En France, les industriels à la manoeuvre
En France, notre baromètre du 4e trimestre intègre dix fusions-acquisitions. Sur la lancée des trimestres précédents, les grands industriels se sont montrés très actifs, avec une star : Schneider Electric. A lui seul, le groupe signe trois rachats (pour des montants restés confidentiels) : il s'est emparé de la start-up Energy Pool, spécialiste de l'effacement électrique, et de deux entreprises centrées sur le secteur plein d'avenir de la gestion et du pilotage de l'énergie dans le bâtiment, Vizelia et D5X.
Autre industriel en pointe, Saint-Gobain, déjà très offensif dans les cleantech, qui réalise la plus grosse acquisition du trimestre. Il s'est emparé, pour 57 millions d'euros (80 millions de dollars), de 50% de la société américaine Sage, qui a mis au point un procédé de verre recouvert d'un revêtement électrochimique et isolant capable de s'assombrir sur commande, ce qui limite l'entrée de la lumière et de la chaleur. Un rachat qui montre l'ambition du français sur le marché de l'amélioration énergétique de l'habitat.
Du côté des levées de fonds, notre baromètre en intègre 23 au dernier trimestre pour un montant de 52,6 millions d'euros (hors levées de fonds pour des infrastructures d'énergies renouvelables). Les fonds spécialisés dans les cleantech sont en première ligne : Emertec finit l'année en beauté en investissant dans le traitement de l'air (Ethera), le silicium pour le solaire (S'Tile), le recyclage (Régéfilms) et les biocarburants à base d'algues (Fermentalg) alors que le fonds Demeter a mis de l'argent dans le solaire (MPO Energy) et les biocarburants à base de micro-algues (Fermentalg).

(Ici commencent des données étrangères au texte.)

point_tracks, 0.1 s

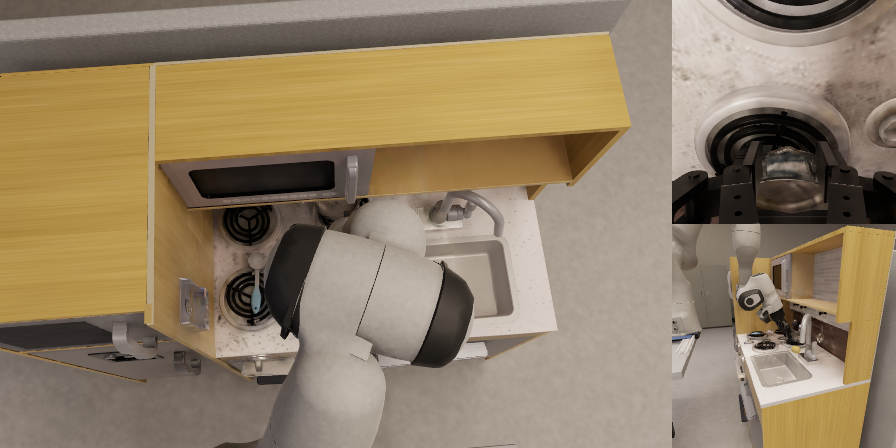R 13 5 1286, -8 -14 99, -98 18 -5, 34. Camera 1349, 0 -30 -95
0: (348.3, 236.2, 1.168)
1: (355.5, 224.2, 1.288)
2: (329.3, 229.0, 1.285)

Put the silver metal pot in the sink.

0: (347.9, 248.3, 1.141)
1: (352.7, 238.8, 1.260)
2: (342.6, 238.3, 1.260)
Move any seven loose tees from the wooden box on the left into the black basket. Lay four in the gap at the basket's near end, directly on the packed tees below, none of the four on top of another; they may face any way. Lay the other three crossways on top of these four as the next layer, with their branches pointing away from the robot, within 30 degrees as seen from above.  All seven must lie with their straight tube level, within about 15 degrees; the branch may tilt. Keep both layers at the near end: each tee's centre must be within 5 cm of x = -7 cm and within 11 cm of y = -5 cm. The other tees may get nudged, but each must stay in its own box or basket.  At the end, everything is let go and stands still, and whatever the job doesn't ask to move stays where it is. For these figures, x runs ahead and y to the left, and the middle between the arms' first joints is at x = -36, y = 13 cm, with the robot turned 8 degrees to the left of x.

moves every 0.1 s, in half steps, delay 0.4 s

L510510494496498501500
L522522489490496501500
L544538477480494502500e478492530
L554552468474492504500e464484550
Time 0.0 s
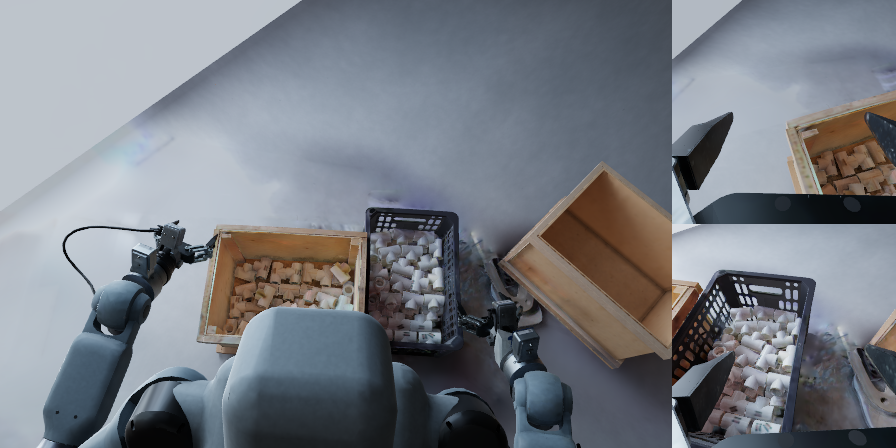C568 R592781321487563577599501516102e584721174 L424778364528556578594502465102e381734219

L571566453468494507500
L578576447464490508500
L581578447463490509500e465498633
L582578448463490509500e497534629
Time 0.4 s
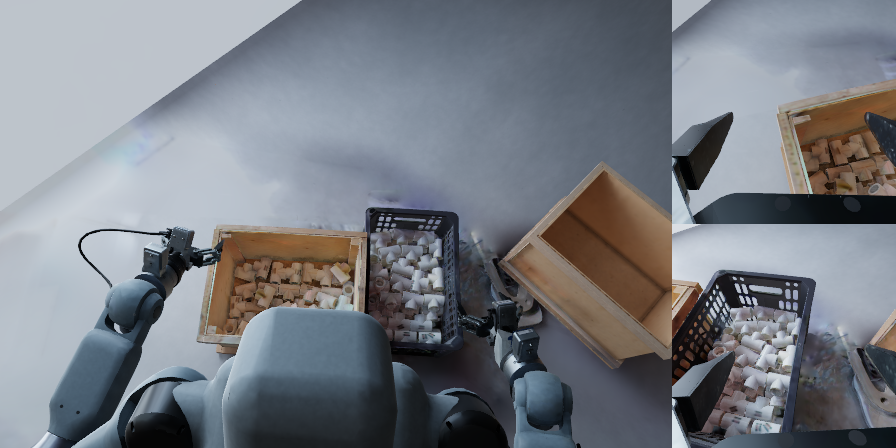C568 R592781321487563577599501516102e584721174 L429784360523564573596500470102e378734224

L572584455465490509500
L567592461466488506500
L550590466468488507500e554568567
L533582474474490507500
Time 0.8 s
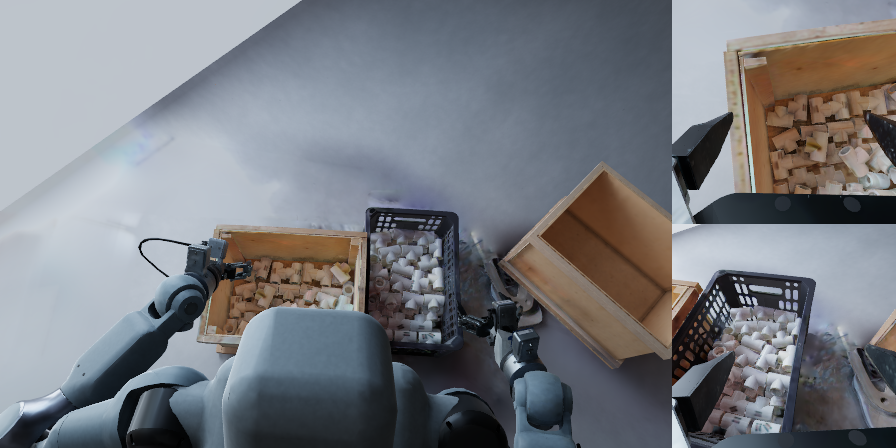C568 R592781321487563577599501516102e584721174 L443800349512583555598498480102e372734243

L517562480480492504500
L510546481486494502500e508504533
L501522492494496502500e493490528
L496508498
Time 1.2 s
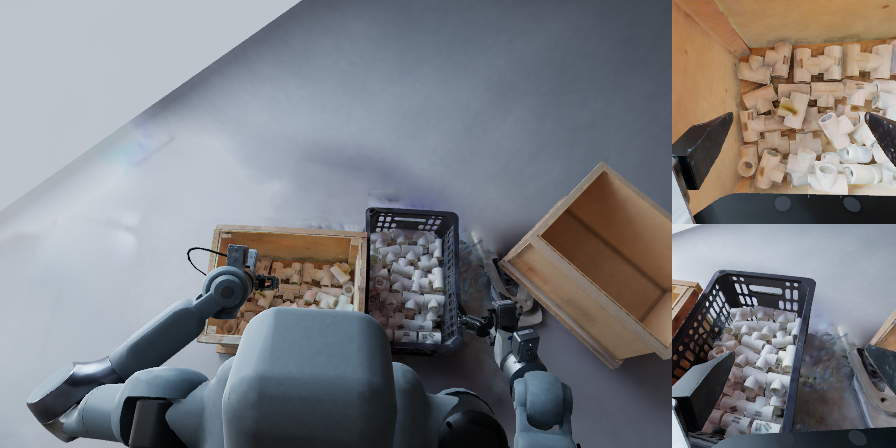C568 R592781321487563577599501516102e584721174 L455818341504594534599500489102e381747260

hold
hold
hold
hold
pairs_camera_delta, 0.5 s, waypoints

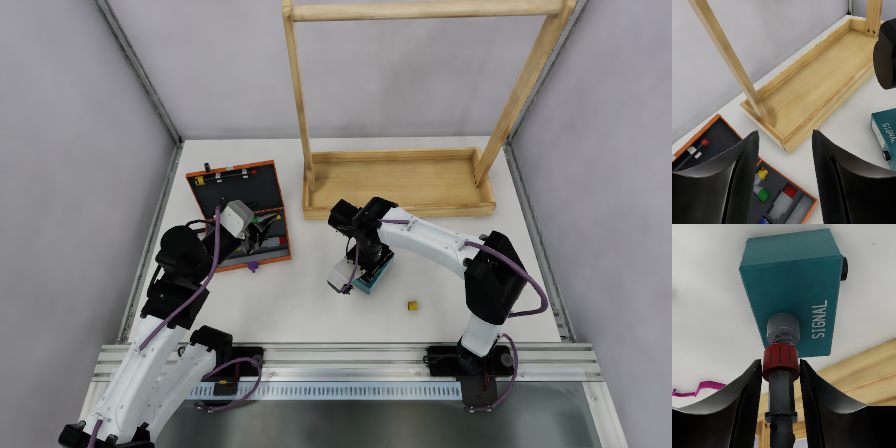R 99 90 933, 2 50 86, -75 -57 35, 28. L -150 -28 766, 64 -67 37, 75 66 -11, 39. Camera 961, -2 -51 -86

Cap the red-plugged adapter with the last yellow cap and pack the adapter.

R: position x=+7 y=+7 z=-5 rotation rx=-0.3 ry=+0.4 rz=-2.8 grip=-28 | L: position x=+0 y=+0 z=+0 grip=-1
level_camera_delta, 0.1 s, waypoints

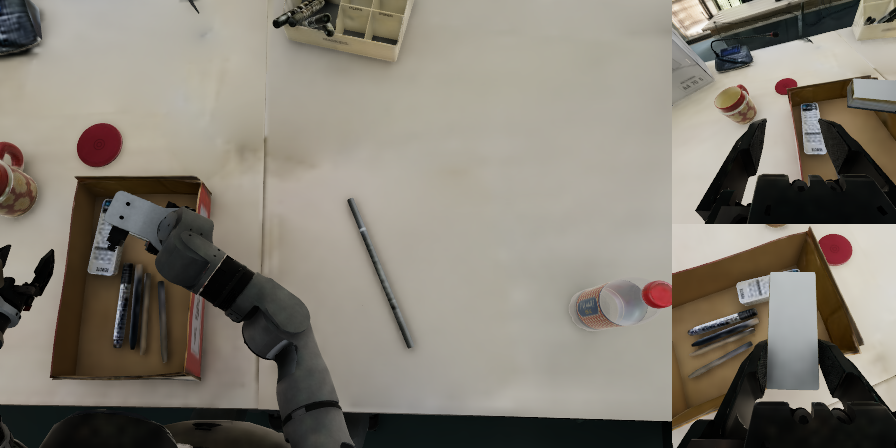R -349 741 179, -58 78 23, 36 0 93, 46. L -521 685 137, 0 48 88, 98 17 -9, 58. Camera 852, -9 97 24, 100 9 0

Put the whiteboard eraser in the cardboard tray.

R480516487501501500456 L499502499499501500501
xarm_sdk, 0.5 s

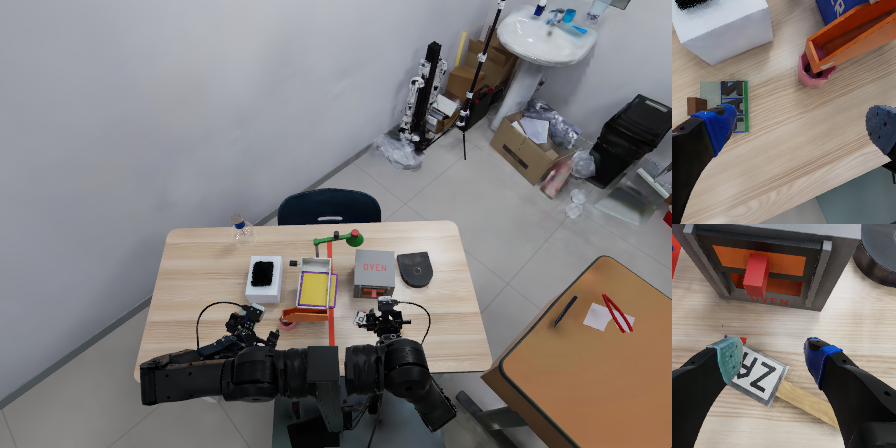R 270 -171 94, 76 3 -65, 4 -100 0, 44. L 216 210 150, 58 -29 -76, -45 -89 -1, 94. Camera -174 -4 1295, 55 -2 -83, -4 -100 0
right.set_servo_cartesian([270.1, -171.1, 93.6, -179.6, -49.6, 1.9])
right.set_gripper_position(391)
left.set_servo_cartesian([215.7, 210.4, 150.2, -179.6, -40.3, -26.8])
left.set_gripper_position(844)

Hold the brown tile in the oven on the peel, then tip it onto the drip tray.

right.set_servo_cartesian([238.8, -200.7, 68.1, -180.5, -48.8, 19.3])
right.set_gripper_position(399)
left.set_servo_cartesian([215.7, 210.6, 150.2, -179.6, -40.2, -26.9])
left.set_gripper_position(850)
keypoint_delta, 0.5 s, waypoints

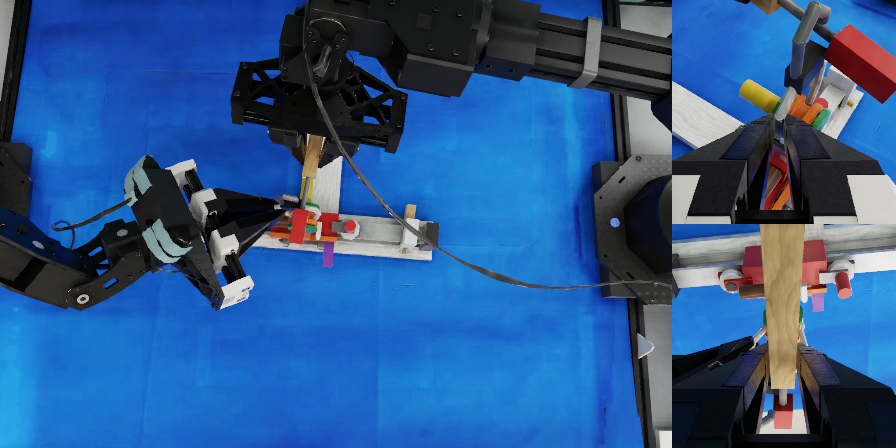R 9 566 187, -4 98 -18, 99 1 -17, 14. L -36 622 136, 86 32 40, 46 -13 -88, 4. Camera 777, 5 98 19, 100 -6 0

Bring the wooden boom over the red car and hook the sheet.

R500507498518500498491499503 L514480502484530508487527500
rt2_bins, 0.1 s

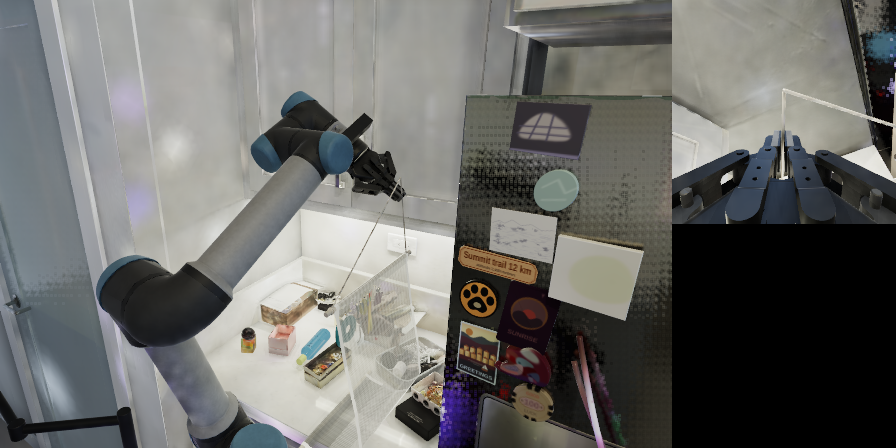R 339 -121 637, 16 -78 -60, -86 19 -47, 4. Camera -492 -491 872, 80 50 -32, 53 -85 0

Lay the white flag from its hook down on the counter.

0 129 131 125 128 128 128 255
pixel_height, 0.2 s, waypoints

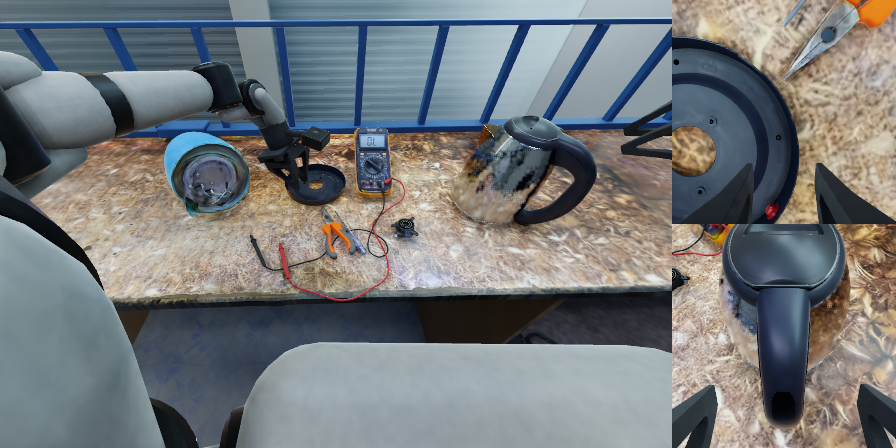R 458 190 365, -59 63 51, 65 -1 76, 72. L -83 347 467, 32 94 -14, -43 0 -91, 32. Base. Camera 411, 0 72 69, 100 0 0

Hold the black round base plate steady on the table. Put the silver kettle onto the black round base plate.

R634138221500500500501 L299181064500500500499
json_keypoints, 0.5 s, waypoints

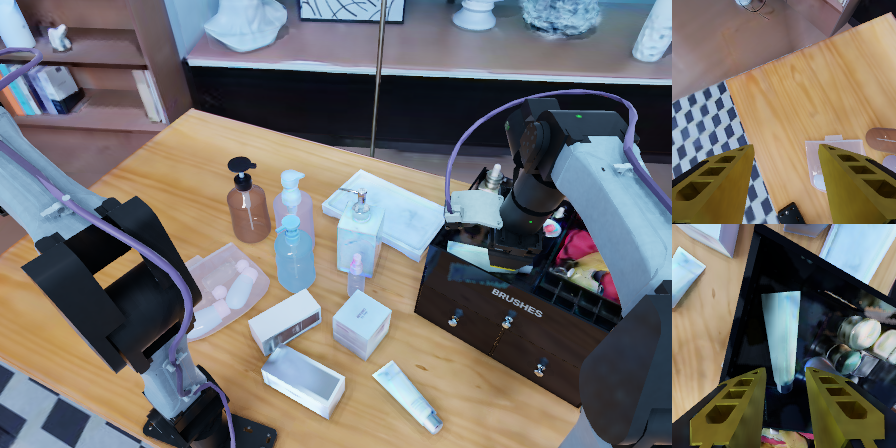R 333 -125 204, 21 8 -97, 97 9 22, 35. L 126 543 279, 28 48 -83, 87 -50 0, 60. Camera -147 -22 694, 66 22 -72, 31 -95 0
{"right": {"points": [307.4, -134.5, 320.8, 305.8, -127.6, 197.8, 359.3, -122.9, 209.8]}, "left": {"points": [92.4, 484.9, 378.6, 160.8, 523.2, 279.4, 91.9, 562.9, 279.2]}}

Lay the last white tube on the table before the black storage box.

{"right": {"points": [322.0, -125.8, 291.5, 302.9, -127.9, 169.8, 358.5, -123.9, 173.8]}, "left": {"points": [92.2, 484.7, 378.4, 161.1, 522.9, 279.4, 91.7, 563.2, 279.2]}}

Un poids toujours important pour les énergies renouvelables
Du côté des secteurs, les énergies renouvelables représentent un peu moins du tiers des transactions (10 pour un montant de près de 25 millions d'euros), avec notamment l'importante levée de fonds de 15 millions du producteur d'énergies renouvelables Vol-V (éolien, solaire, biomasse). Malgré les turbulences dans le solaire, les investisseurs ont continué à investir dans des entreprises du secteur.
Mais le dernier trimestre montre aussi un intérêt pour d'autres secteurs, comme les transports propres (Muses, Eco&Mobilité...), l'eau (Bio-UV, Aqualabo...) ou le smart grid (Actility, Neelogy...), dont la montée en puissance devrait se poursuivre en 2011.
Sur l'ensemble de l'année pour les acteurs français, l'efficacité énergétique et les biocarburants se taillent la part du lion. L'opération la plus importante est la reprise de Giannoni, fabricant d'échangeurs pour chaudières à condensation économes en CO2, par le fonds Carlyle pour 318 millions d'euros. Les biocarburants occupent deux places sur le podium, avec l'investissement du brésilien Petrobras dans Guarani, filiale du groupe Tereos, et celui de Total dans la société américaine Amyris.